Documentation After an Incident
Any adverse reaction or complication, from a vasovagal episode to a hematoma or a reported nerve injury, must be documented in the patient's record and, per most facility policy, on a separate incident report. Documentation should include the observed signs, the time of onset, the actions taken, the patient's response, and any follow-up such as notifying the ordering provider or nursing staff.

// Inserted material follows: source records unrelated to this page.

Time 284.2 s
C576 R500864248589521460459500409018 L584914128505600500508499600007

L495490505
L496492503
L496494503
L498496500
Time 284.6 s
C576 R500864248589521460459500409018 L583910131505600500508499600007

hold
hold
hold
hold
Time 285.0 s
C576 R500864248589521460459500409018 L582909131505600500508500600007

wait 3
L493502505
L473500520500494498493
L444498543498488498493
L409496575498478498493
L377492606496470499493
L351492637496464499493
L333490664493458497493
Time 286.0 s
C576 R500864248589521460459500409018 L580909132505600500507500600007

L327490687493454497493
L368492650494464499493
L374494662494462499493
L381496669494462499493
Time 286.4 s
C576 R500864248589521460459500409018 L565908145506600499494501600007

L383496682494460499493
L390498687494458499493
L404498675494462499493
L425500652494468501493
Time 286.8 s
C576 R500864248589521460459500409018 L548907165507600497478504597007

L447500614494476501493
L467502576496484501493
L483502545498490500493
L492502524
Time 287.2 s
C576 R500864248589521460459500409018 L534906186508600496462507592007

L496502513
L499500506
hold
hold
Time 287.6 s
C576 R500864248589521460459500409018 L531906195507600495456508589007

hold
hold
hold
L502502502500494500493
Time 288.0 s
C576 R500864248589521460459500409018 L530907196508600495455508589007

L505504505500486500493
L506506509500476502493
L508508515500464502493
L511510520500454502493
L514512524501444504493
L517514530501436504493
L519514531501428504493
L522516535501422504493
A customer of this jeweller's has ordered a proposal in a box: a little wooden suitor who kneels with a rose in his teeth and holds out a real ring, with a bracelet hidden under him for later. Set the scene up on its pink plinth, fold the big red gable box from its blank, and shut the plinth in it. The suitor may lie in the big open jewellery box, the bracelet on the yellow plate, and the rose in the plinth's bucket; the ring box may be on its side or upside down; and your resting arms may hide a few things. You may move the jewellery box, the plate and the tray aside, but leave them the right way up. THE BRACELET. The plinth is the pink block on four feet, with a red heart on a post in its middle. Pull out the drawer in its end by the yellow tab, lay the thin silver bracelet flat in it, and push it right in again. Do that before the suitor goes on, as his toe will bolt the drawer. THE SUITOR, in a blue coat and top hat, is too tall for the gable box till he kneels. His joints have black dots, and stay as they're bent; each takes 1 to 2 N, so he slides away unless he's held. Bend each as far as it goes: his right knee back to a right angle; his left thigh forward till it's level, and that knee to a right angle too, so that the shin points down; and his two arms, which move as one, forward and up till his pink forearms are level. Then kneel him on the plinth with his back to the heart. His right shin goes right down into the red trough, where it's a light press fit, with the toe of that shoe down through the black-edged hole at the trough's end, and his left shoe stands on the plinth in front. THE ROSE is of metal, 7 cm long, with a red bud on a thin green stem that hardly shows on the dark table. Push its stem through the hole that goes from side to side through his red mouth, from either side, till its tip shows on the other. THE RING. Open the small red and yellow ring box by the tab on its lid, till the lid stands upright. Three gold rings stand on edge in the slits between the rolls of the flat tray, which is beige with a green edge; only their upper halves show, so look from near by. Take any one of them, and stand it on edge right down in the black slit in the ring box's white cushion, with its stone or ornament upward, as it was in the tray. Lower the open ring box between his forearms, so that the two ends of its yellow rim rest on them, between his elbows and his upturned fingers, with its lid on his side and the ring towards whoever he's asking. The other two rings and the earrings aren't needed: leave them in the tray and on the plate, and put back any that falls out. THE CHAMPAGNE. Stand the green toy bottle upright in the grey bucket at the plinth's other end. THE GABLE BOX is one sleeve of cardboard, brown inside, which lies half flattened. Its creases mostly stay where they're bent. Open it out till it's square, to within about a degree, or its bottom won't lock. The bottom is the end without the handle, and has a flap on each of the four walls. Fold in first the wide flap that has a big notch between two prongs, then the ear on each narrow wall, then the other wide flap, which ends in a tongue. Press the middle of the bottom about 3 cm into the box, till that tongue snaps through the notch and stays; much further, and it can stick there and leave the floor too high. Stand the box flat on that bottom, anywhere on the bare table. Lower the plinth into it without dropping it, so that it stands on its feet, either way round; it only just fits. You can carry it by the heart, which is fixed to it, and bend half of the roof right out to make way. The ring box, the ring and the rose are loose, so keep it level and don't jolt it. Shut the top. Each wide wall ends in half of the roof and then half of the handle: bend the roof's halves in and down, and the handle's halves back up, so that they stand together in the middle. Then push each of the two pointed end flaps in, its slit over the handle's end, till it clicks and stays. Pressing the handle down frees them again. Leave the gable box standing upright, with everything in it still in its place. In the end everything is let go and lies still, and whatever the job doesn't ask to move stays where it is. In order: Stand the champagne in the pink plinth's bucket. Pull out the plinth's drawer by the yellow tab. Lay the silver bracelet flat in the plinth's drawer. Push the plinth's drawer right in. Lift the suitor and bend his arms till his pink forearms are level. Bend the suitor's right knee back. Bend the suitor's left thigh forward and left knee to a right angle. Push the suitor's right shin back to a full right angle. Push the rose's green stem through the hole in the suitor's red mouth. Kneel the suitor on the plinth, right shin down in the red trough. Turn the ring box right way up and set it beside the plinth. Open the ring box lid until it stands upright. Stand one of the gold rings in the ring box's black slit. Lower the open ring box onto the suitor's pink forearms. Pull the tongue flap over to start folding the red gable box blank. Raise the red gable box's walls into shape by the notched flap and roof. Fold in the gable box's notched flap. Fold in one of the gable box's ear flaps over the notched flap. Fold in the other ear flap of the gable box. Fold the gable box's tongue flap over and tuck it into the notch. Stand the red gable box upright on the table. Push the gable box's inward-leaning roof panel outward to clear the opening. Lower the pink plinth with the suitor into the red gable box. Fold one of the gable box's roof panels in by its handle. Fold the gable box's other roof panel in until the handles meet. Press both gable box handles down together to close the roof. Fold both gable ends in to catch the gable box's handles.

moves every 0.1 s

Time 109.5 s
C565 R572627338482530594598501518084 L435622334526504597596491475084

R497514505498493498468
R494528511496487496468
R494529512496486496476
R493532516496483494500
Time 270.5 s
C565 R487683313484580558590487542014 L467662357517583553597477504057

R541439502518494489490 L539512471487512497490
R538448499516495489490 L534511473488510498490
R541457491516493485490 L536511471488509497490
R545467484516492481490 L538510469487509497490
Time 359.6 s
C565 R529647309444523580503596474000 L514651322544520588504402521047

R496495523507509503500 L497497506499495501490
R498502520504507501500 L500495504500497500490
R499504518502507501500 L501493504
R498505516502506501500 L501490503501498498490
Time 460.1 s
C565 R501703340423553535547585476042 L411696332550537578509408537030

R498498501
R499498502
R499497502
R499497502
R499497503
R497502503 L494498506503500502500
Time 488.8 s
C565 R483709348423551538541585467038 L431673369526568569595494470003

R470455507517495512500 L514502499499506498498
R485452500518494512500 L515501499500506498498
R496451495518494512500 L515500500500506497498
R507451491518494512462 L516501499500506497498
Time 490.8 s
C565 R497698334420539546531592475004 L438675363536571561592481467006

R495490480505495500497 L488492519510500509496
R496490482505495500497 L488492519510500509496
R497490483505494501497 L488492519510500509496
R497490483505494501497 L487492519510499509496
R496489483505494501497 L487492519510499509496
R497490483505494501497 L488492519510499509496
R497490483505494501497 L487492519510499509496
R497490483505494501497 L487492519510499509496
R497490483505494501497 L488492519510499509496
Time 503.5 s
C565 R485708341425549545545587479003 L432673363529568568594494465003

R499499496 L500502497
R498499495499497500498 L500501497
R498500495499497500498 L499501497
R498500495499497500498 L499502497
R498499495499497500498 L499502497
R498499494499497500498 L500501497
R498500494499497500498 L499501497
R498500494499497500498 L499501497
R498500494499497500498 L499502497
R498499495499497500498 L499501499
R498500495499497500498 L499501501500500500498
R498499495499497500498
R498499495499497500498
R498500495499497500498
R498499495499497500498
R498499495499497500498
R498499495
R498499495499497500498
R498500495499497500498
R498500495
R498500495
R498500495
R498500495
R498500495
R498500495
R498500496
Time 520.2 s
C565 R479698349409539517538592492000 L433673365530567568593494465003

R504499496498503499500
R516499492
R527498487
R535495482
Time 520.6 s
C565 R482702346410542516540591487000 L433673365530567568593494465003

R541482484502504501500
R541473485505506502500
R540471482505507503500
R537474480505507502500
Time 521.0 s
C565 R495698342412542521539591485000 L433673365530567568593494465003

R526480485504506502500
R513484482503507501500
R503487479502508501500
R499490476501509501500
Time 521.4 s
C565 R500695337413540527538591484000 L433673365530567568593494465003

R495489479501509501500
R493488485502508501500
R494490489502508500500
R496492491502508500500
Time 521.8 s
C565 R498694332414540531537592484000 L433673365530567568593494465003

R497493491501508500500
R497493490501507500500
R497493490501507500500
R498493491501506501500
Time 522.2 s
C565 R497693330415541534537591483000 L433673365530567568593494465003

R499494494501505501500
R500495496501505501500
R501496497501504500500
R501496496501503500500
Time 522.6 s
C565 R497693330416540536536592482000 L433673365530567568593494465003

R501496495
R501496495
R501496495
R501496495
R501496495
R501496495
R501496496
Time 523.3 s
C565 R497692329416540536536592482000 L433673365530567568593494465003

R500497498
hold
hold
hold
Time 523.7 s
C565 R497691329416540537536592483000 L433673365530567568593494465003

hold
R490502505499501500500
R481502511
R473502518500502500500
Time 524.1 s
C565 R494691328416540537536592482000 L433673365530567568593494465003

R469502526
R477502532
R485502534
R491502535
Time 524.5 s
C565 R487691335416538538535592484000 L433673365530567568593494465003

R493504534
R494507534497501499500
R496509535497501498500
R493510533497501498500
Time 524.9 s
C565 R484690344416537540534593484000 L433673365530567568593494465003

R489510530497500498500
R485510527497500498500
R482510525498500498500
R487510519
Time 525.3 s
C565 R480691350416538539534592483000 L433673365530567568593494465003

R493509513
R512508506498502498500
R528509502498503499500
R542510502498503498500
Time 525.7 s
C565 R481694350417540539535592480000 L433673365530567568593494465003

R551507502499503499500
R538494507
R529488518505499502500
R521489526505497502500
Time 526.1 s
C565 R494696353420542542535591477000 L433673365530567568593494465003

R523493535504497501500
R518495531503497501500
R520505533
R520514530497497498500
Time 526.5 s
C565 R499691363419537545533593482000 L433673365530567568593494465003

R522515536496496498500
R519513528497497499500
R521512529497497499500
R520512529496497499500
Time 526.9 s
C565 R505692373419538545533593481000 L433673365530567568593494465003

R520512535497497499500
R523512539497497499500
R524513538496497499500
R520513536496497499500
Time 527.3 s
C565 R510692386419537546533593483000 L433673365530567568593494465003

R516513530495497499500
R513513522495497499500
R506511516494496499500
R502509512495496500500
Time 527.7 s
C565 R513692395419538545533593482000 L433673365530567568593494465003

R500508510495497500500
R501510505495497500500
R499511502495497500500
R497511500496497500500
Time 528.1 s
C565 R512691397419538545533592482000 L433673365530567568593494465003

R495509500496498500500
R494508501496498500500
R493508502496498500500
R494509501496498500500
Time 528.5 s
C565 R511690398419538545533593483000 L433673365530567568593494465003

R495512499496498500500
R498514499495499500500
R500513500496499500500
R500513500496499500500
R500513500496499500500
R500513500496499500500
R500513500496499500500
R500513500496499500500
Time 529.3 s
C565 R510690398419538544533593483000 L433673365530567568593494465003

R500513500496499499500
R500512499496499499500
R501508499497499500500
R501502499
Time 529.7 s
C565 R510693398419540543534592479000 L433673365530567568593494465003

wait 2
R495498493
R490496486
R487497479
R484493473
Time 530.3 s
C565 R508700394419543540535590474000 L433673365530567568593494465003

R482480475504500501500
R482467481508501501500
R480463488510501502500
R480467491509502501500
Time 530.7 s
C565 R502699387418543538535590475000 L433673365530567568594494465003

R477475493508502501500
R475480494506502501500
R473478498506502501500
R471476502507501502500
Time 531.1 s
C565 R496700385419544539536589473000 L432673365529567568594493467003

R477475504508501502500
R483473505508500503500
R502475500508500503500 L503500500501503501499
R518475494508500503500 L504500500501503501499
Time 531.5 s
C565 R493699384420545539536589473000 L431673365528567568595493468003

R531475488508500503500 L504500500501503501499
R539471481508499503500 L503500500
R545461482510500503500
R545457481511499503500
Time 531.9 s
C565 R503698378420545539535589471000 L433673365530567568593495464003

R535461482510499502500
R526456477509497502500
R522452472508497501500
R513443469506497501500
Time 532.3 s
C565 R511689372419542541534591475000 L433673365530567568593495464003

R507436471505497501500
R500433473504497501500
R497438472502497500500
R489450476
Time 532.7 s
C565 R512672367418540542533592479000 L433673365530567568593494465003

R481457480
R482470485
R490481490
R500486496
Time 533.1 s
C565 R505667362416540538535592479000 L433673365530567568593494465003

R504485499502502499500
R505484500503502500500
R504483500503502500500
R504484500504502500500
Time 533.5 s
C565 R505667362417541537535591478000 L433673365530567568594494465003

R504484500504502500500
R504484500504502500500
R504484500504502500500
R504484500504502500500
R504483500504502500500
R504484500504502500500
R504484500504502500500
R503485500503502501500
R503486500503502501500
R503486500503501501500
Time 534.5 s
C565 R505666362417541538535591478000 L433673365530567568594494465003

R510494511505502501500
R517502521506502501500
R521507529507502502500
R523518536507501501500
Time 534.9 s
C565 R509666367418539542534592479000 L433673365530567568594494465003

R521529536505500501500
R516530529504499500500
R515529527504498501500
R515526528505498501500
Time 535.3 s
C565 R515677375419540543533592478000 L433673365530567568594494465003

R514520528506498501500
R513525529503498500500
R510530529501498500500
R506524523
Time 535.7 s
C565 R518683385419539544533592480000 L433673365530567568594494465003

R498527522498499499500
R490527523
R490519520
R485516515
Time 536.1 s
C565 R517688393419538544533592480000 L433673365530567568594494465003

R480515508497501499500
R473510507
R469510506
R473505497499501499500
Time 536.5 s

Thorough documentation protects continuity of the patient's care and creates an accurate record if symptoms are reported again later.
Chain of Custody
Certain specimens, including forensic samples, blood alcohol content testing, and workplace or legal drug screens, require a documented chain of custody: a signed, unbroken record of every person who collected, handled, transported, and received the specimen, with tamper-evident sealing. Any gap in that documented chain can make the specimen inadmissible as legal evidence, so every transfer must be logged and initialed.
A patient becomes pale, diaphoretic, and reports feeling faint mid-draw. What is the correct immediate response?
Why must a light-sensitive analyte such as bilirubin be protected from light during specimen transport?